Segundo a especialista, com essa visão clara, o trabalhador consegue saber se o 13º será suficiente para cobrir todos os gastos que chegam com a virada do ano. Caso o valor seja suficiente, basta planejar o uso dessa parte do salário para o pagamento dessas despesas. Caso falte algo, a orientação é reservar uma parte a mais do salário regular para integralizar e cobrir todos os extras.

Prioridades: Dívidas, reserva de emergência e investimentos

Não existe uma fórmula única que seja ideal para todas as famílias, pois a melhor estratégia depende da situação financeira de cada pessoa. O planejamento financeiro deve ser construído de forma "personalizada", considerando uma certa prioridade na divisão do dinheiro.

A ordem de prioridade sugerida por Fernanda Prado é:

  1. Separar os recursos necessários para cobrir os gastos essenciais, como alimentação, moradia, saúde e transporte.
  2. Separar o dinheiro para as dívidas prioritárias, especialmente financiamentos, pois existe sempre um bem dado como garantia.
  3. Separar um percentual da renda para poupar para objetivos importantes, priorizando a formação da reserva de emergência e, depois, a aposentadoria.

Para quem não tem dívidas, a prioridade máxima é investir para formar a reserva de emergência. A especialista indica que a reserva seja tratada como prioridade, utilizando estratégias mais conservadoras, como investimentos em renda fixa com possibilidade de resgate ágil.

Uma boa prática é ter o equivalente a cerca de seis meses de gastos fixos poupados e investidos em alguma aplicação que separe o dinheiro de outros recursos. A reserva deve ser usada apenas em situações de emergência, como despesas de saúde não planejadas, problemas com o carro, manutenção do imóvel ou adoecimento de um animal de estimação.

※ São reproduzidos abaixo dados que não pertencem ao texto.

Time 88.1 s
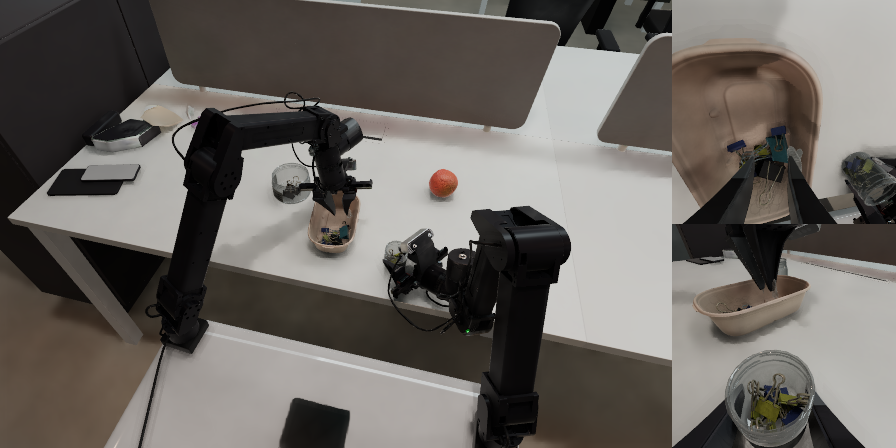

Após formar a reserva de emergência, o trabalhador pode investir para outros objetivos, incluindo a reserva de longo prazo para a aposentadoria ou projetos diversos, como estudos ou a aquisição de um carro. Prado ressalta que o ideal é que cada investimento tenha um propósito claro, o chamado “goal-based investing” (investimento orientado a objetivo), para buscar estratégias adequadas a cada projeto.